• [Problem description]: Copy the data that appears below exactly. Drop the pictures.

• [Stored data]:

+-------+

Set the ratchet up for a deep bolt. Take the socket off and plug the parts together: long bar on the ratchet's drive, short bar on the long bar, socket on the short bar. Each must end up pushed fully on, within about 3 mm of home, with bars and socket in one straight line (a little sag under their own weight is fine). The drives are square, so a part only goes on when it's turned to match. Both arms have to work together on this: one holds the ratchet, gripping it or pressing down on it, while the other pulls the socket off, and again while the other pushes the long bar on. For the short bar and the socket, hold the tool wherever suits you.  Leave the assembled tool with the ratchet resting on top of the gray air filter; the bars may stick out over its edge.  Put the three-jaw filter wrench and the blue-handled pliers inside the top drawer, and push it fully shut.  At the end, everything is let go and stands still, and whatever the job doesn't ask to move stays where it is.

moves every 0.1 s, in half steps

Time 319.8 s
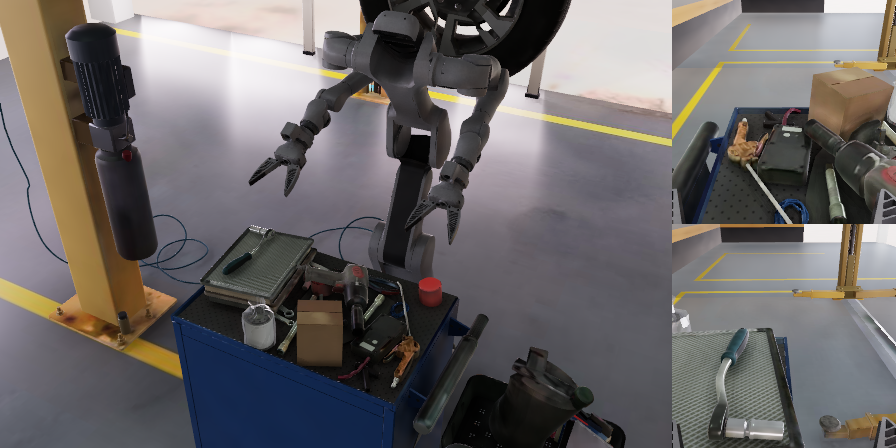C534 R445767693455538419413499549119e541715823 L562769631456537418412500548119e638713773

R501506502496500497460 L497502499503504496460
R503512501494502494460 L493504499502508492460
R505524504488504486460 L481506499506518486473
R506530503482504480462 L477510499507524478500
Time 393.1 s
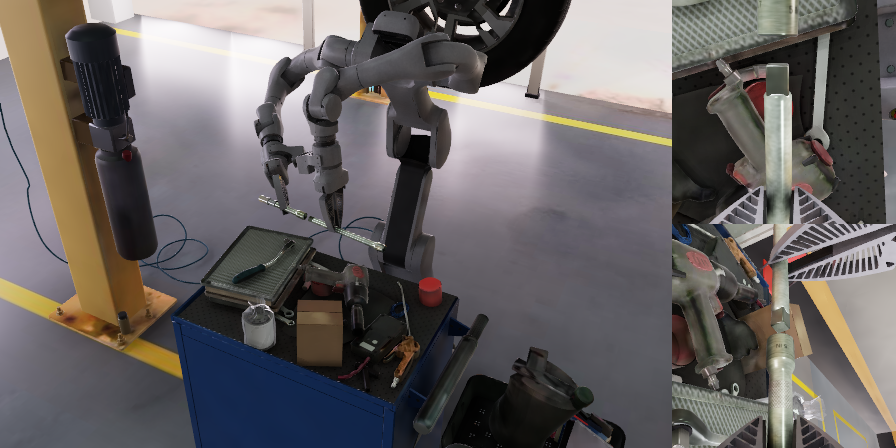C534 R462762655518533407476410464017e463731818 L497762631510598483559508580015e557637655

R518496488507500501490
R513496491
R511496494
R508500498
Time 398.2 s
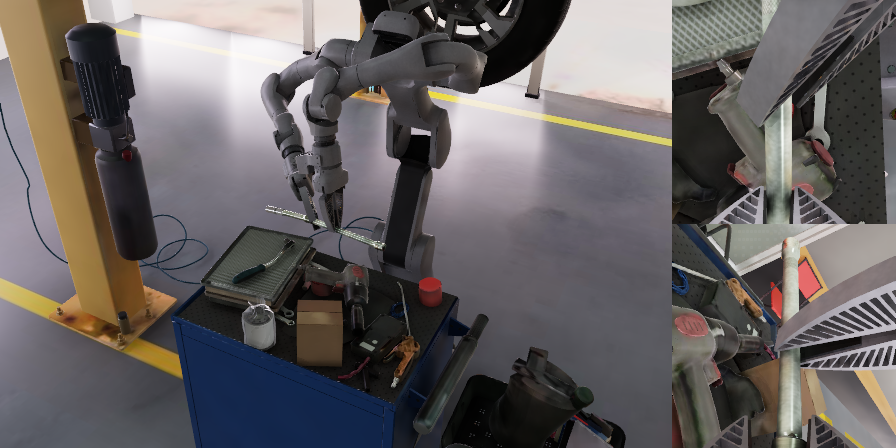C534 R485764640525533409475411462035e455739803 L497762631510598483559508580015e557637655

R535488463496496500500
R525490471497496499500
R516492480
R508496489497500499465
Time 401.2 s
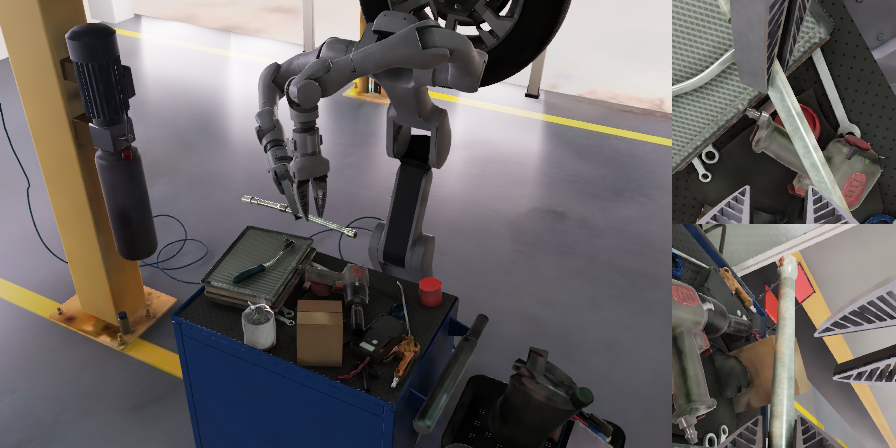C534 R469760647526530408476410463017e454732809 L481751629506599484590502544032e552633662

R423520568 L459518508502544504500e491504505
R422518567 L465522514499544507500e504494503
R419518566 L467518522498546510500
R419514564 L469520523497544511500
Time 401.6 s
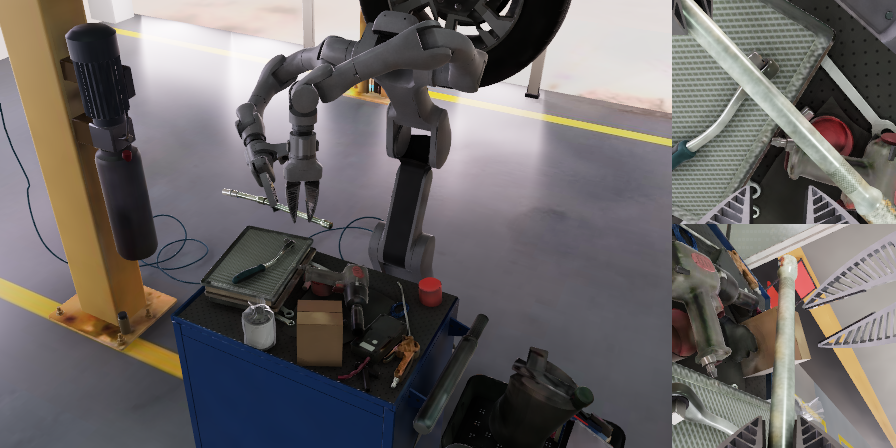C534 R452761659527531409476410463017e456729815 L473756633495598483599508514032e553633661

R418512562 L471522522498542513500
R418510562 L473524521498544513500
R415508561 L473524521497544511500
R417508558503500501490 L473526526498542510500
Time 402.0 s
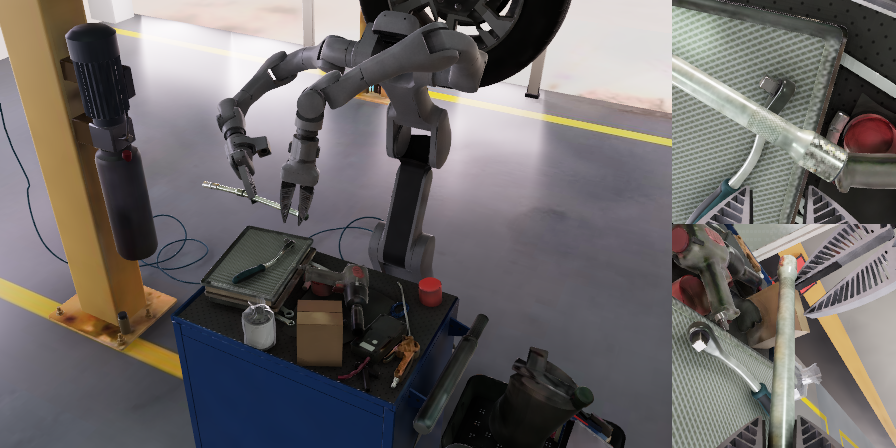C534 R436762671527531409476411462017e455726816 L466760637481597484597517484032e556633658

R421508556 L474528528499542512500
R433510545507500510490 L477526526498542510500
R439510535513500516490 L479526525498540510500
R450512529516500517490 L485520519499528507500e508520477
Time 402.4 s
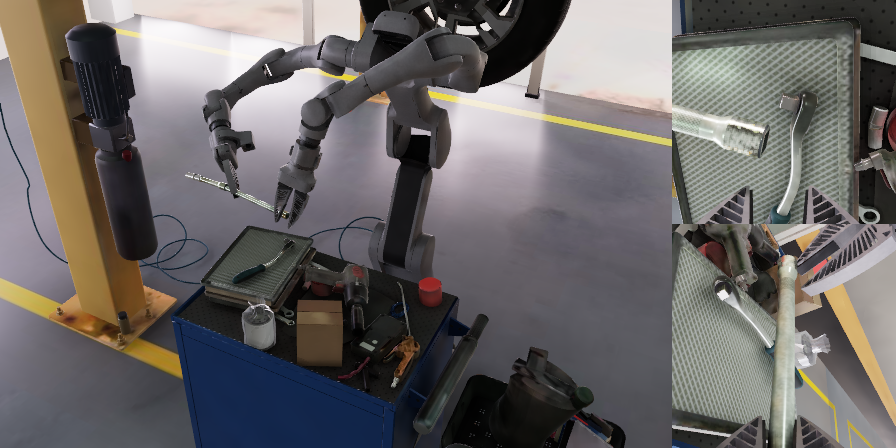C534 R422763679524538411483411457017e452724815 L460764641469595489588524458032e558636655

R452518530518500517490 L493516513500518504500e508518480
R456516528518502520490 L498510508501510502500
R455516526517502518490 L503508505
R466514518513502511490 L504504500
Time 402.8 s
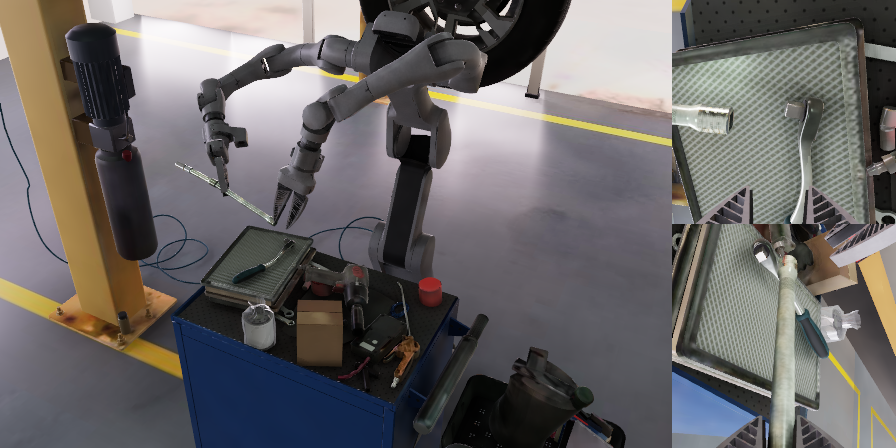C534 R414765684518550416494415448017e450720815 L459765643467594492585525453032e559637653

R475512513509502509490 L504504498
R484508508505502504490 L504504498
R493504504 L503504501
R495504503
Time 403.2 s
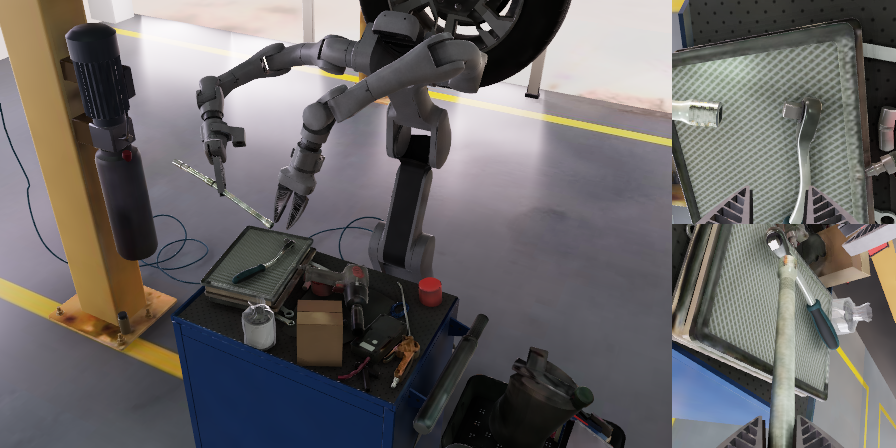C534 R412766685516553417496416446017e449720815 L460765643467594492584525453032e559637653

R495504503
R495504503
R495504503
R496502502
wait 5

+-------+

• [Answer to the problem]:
Set the ratchet up for a deep bolt. Take the socket off and plug the parts together: long bar on the ratchet's drive, short bar on the long bar, socket on the short bar. Each must end up pushed fully on, within about 3 mm of home, with bars and socket in one straight line (a little sag under their own weight is fine). The drives are square, so a part only goes on when it's turned to match. Both arms have to work together on this: one holds the ratchet, gripping it or pressing down on it, while the other pulls the socket off, and again while the other pushes the long bar on. For the short bar and the socket, hold the tool wherever suits you.  Leave the assembled tool with the ratchet resting on top of the gray air filter; the bars may stick out over its edge.  Put the three-jaw filter wrench and the blue-handled pliers inside the top drawer, and push it fully shut.  At the end, everything is let go and stands still, and whatever the job doesn't ask to move stays where it is.

moves every 0.1 s, in half steps

Time 319.8 s
C534 R445767693455538419413499549119e541715823 L562769631456537418412500548119e638713773

R501506502496500497460 L497502499503504496460
R503512501494502494460 L493504499502508492460
R505524504488504486460 L481506499506518486473
R506530503482504480462 L477510499507524478500
Time 393.1 s
C534 R462762655518533407476410464017e463731818 L497762631510598483559508580015e557637655

R518496488507500501490
R513496491
R511496494
R508500498
Time 398.2 s
C534 R485764640525533409475411462035e455739803 L497762631510598483559508580015e557637655

R535488463496496500500
R525490471497496499500
R516492480
R508496489497500499465
Time 401.2 s
C534 R469760647526530408476410463017e454732809 L481751629506599484590502544032e552633662

R423520568 L459518508502544504500e491504505
R422518567 L465522514499544507500e504494503
R419518566 L467518522498546510500
R419514564 L469520523497544511500
Time 401.6 s
C534 R452761659527531409476410463017e456729815 L473756633495598483599508514032e553633661

R418512562 L471522522498542513500
R418510562 L473524521498544513500
R415508561 L473524521497544511500
R417508558503500501490 L473526526498542510500
Time 402.0 s
C534 R436762671527531409476411462017e455726816 L466760637481597484597517484032e556633658

R421508556 L474528528499542512500
R433510545507500510490 L477526526498542510500
R439510535513500516490 L479526525498540510500
R450512529516500517490 L485520519499528507500e508520477
Time 402.4 s
C534 R422763679524538411483411457017e452724815 L460764641469595489588524458032e558636655

R452518530518500517490 L493516513500518504500e508518480
R456516528518502520490 L498510508501510502500
R455516526517502518490 L503508505
R466514518513502511490 L504504500
Time 402.8 s
C534 R414765684518550416494415448017e450720815 L459765643467594492585525453032e559637653

R475512513509502509490 L504504498
R484508508505502504490 L504504498
R493504504 L503504501
R495504503
Time 403.2 s
C534 R412766685516553417496416446017e449720815 L460765643467594492584525453032e559637653

R495504503
R495504503
R495504503
R496502502
wait 5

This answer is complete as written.